Paraíba mantém nível de alerta para Síndrome Respiratória Grave, aponta boletim da Fiocruz

Estado apresenta incidência elevada de SRAG, enquanto especialistas alertam para aumento das internações por vírus respiratório e reforçam a importância da vacinação.

A Paraíba permanece entre os estados brasileiros com incidência de Síndrome Respiratória Aguda Grave (SRAG) em níveis de alerta, risco ou alto risco, segundo a mais recente edição do Boletim InfoGripe, divulgado nesta quinta-feira (11) pela Fundação Oswaldo Cruz (Fiocruz). A análise considera dados da Semana Epidemiológica 22, compreendida entre os dias 31 de maio e 6 de junho.

Embora o estado apresente sinais de interrupção do crescimento dos casos na tendência de longo prazo, o número de ocorrências continua elevado, mantendo a necessidade de atenção das autoridades de saúde e da população.

O levantamento aponta que o principal responsável pelo aumento das internações em várias regiões do país continua sendo o Vírus Sincicial Respiratório (VSR), especialmente entre crianças pequenas. Em algumas localidades, também foi observado crescimento dos casos relacionados à influenza A e à influenza B.

De acordo com o InfoGripe, a Paraíba integra o grupo de 12 unidades da Federação que ainda registram incidência elevada de SRAG, mesmo sem apresentar crescimento sustentado nas últimas semanas. Entre os estados nessa condição também estão Bahia, Ceará, Distrito Federal, Espírito Santo, Goiás, Maranhão, Mato Grosso, Mato Grosso do Sul, Minas Gerais, Rio de Janeiro e Amazonas.

Em João Pessoa, o cenário segue semelhante. A capital paraibana aparece entre as cidades brasileiras que registram incidência de SRAG em níveis de alerta, risco ou alto risco, mas sem sinais de aumento na tendência de longo prazo. A situação é monitorada de perto pelas autoridades sanitárias.

Segundo a pesquisadora Tatiana Portella, integrante do Programa InfoGripe e do Programa de Computação Científica da Fiocruz, medidas simples continuam sendo fundamentais para reduzir a circulação dos vírus respiratórios.
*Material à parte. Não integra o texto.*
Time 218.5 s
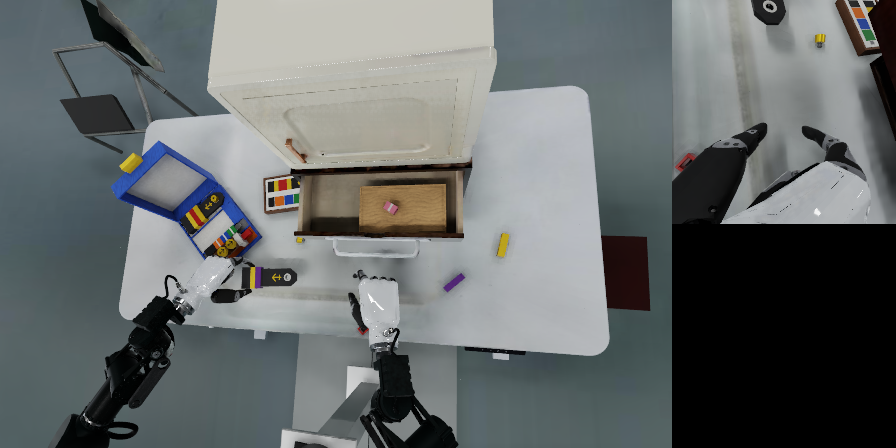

Entre as recomendações estão a higienização frequente das mãos, o uso de máscaras em unidades de saúde e ambientes fechados com pouca ventilação, além do isolamento de pessoas com sintomas gripais sempre que possível. Quando o isolamento não puder ser realizado, a orientação é utilizar máscaras de maior proteção, como os modelos N95 ou PFF2.
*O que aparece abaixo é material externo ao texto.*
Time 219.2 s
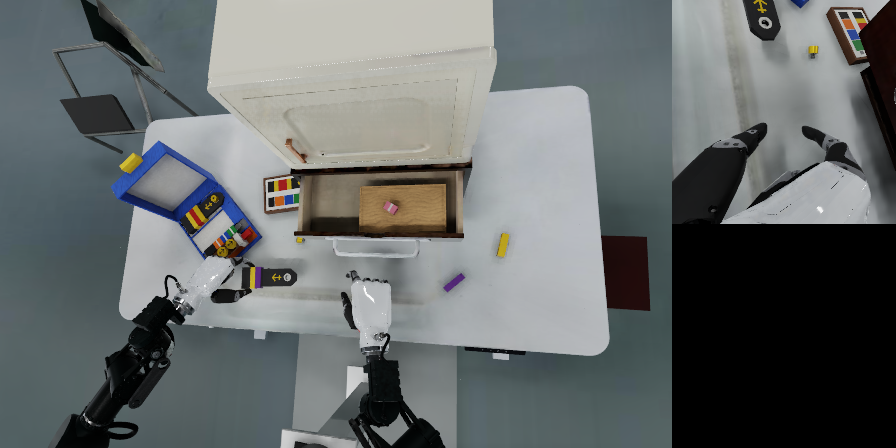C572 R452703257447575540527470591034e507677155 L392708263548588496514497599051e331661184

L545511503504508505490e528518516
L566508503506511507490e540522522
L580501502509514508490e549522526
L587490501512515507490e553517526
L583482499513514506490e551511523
A especialista também reforça a importância da vacinação para os grupos prioritários. Segundo ela, a imunização contra influenza e VSR reduz significativamente o risco de evolução para formas graves da doença e diminui a possibilidade de internações e óbitos.

Os dados nacionais mostram que, entre os casos positivos registrados em 2026, 33,1% foram associados ao Vírus Sincicial Respiratório, 32,5% ao rinovírus, 24,4% à influenza A, 3,1% à influenza B e 5,7% à Covid-19.
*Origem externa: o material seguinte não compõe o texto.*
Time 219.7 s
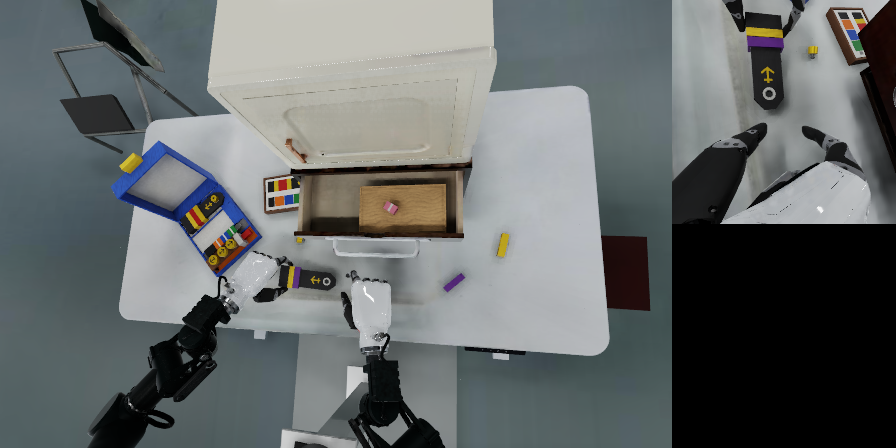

Nas últimas quatro semanas epidemiológicas, o VSR respondeu por quase metade dos casos positivos de SRAG, representando 49,6% das ocorrências confirmadas laboratorialmente.

Em relação aos óbitos, a influenza A permanece como o vírus mais associado às mortes por SRAG em 2026, respondendo por 41,9% dos casos positivos. Também aparecem entre as principais causas o Sars-CoV-2 (21%), o rinovírus (20,4%) e o Vírus Sincicial Respiratório (9,1%).

Desde o início do ano epidemiológico de 2026, o Brasil registrou 82.544 casos de Síndrome Respiratória Aguda Grave e 3.591 óbitos relacionados à doença. Desse total, 1.641 mortes tiveram confirmação laboratorial para algum vírus respiratório.

A Fiocruz alerta que o aumento dos casos entre crianças de até quatro anos continua sendo impulsionado principalmente pelo Vírus Sincicial Respiratório, enquanto o rinovírus tem predominado entre crianças maiores e adolescentes. Já entre jovens, adultos e idosos, os casos graves têm sido associados principalmente à influenza A.

Diante do cenário, especialistas reforçam a necessidade de manter a vacinação atualizada, buscar atendimento médico diante de sintomas persistentes e adotar medidas preventivas para reduzir a transmissão dos vírus respiratórios, especialmente entre os grupos mais vulneráveis.